Boots in ~15 seconds: indexes code, reads digests, pulls mem0 memories, checks issues and git status. Optional --deep mode for thorough codebase analysis. The agent starts every session knowing what happened yesterday.
One command to close a session cleanly: cleanup stale branches, sync documentation via /vault-update, extract prescriptive lessons via /retro, then process session logs via /digest-session. Replaces the deprecated /goodnight and /digest-session skills.
Scans code quality, security posture, documentation drift, and issue staleness. Produces an actionable remediation report. Run anytime — before a release, after a sprint, or when things feel off.
Not "what did we do" but "what should we do differently." Extracts actionable rules from the conversation and saves them as structured memories. Future sessions apply these lessons automatically.
DocVault is a single Obsidian vault that serves every project. No per-repo scaffolding. No duplicate context files. Infrastructure docs sit alongside application architecture.
Different approaches to the same problem: giving AI agents persistent project context.
| Dimension | SpecKit | BMAD | GSD | Taskmaster | mex | Pimzino | SpecFlow |
|---|---|---|---|---|---|---|---|
| Approval gates | None | Advisory | UAT phase | None | None | Dashboard (blocking) | Dashboard + skill enforcement |
| Memory | constitution.md | Git docs | STATE.md | tasks.json | Scaffold files | Steering docs | 3-tier: DocVault + file + mem0 |
| Session learning | None | None | None | None | GROW loop | None | /prime → /audit → /wrap |
| Code search | None | None | None | None | None | None | Semantic + structural |
| Multi-project | Per-repo | Per-repo | Per-repo | Per-repo | Per-repo | Per-repo | One vault, all repos |
| Infrastructure | Code only | Code only | Code only | Code only | Code only | Code only | Docker, DNS, VMs, proxies |
| Drift detection | None | None | None | None | 8 checkers | None | /vault-update gate |
| Multi-tool | Any AI tool | Any AI tool | Claude focused | Any AI tool | 4 tools | Claude + MCP | Claude + MCP ecosystem |
| Self-hosted | Files only | Files only | Files only | Files only | Files only | Node.js | Milvus, Neo4j, Ollama |
| Best for | Quick adoption | Enterprise teams | Solo context eng. | PRD pipelines | Per-repo memory | Structured workflow | Multi-project, high-governance |
SpecFlow is an MCP server that works with any MCP-compatible agent — Claude Code, Gemini CLI, and Codex CLI verified. DocVault is an Obsidian vault. Code Context is a semantic search engine. Together, they replace the bloated instruction file + ad-hoc prompting pattern.

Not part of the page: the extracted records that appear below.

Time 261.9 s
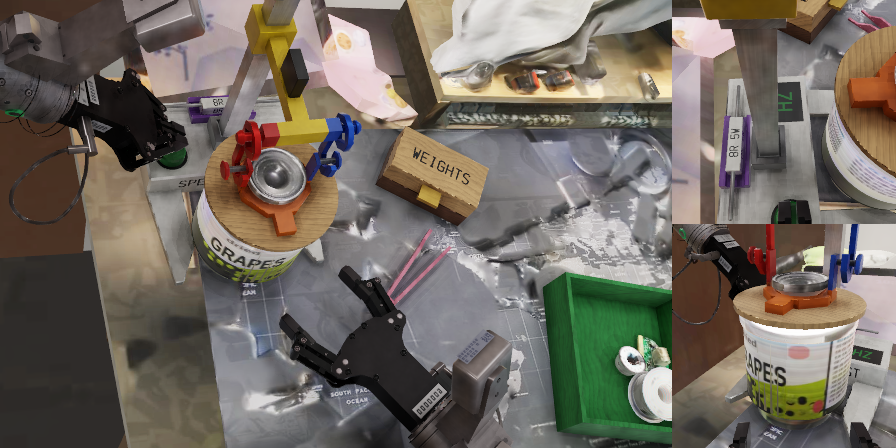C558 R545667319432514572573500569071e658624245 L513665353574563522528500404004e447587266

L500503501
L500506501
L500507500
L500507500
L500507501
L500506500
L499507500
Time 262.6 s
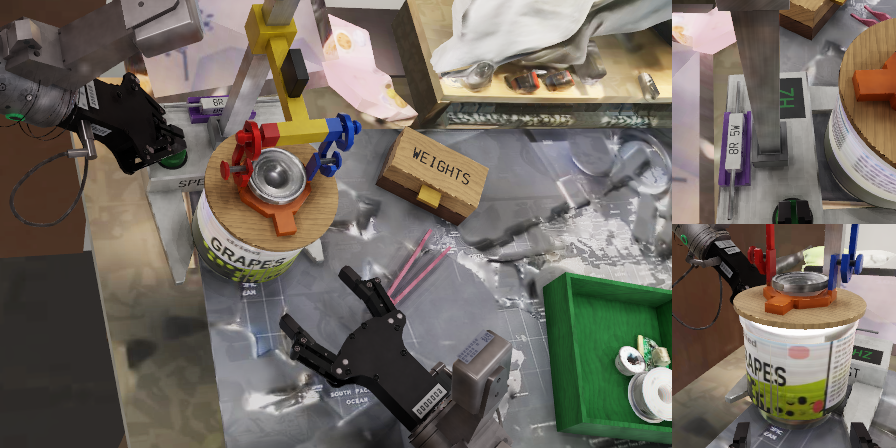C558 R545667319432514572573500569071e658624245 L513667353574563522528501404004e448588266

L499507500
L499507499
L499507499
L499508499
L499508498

The biggest architectural difference from other spec workflows: tasks don't execute sequentially in one session. Each task runs through an isolated three-stage pipeline, and tasks with zero file overlap execute concurrently.
23 tasks, 30 parallel subagent dispatches, 8 dashboard approval gates, zero file conflicts. What would take a full day sequentially completed in one afternoon.

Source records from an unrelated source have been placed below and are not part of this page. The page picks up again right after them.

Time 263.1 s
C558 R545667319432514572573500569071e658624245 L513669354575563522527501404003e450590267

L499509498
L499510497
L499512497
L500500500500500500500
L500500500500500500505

Each component is independently useful today. The roadmap is consolidation: one install, one Docker container, zero cloud dependencies.

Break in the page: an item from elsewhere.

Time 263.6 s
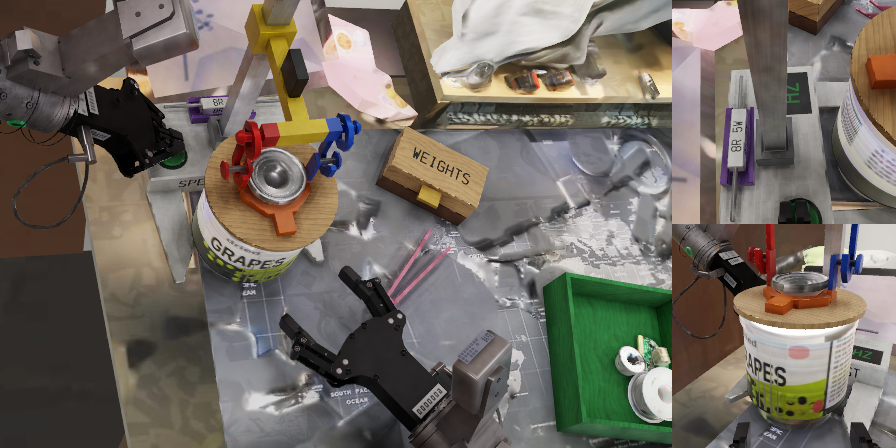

The end state: a single installable system that gives any AI agent persistent memory, semantic code search, structural code intelligence, and spec-driven workflow — self-hosted core, cloud optional.
SpecFlow is open source. The core workflow runs entirely on your machine. Cloud integrations (mem0, embeddings, session digests) are optional and configurable — use local models or cloud APIs based on your preference and hardware.